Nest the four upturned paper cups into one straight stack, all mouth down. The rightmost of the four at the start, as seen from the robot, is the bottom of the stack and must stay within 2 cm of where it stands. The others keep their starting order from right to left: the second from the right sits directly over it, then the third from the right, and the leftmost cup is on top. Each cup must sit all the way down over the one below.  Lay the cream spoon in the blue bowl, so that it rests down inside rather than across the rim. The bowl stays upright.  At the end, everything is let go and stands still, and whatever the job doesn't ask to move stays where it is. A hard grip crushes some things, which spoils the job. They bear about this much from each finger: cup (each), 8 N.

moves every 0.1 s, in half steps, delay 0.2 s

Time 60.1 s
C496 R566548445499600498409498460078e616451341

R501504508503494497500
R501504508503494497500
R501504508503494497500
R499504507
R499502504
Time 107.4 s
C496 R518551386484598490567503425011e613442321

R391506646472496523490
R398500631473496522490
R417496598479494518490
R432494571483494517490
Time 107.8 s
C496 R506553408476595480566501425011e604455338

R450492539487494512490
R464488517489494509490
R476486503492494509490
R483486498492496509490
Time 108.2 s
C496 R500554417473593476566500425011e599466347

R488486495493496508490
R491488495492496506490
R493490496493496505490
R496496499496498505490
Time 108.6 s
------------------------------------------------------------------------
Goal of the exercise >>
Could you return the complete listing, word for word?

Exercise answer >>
Nest the four upturned paper cups into one straight stack, all mouth down. The rightmost of the four at the start, as seen from the robot, is the bottom of the stack and must stay within 2 cm of where it stands. The others keep their starting order from right to left: the second from the right sits directly over it, then the third from the right, and the leftmost cup is on top. Each cup must sit all the way down over the one below.  Lay the cream spoon in the blue bowl, so that it rests down inside rather than across the rim. The bowl stays upright.  At the end, everything is let go and stands still, and whatever the job doesn't ask to move stays where it is. A hard grip crushes some things, which spoils the job. They bear about this much from each finger: cup (each), 8 N.

moves every 0.1 s, in half steps, delay 0.2 s

Time 60.1 s
C496 R566548445499600498409498460078e616451341

R501504508503494497500
R501504508503494497500
R501504508503494497500
R499504507
R499502504
Time 107.4 s
C496 R518551386484598490567503425011e613442321

R391506646472496523490
R398500631473496522490
R417496598479494518490
R432494571483494517490
Time 107.8 s
C496 R506553408476595480566501425011e604455338

R450492539487494512490
R464488517489494509490
R476486503492494509490
R483486498492496509490
Time 108.2 s
C496 R500554417473593476566500425011e599466347

R488486495493496508490
R491488495492496506490
R493490496493496505490
R496496499496498505490
Time 108.6 s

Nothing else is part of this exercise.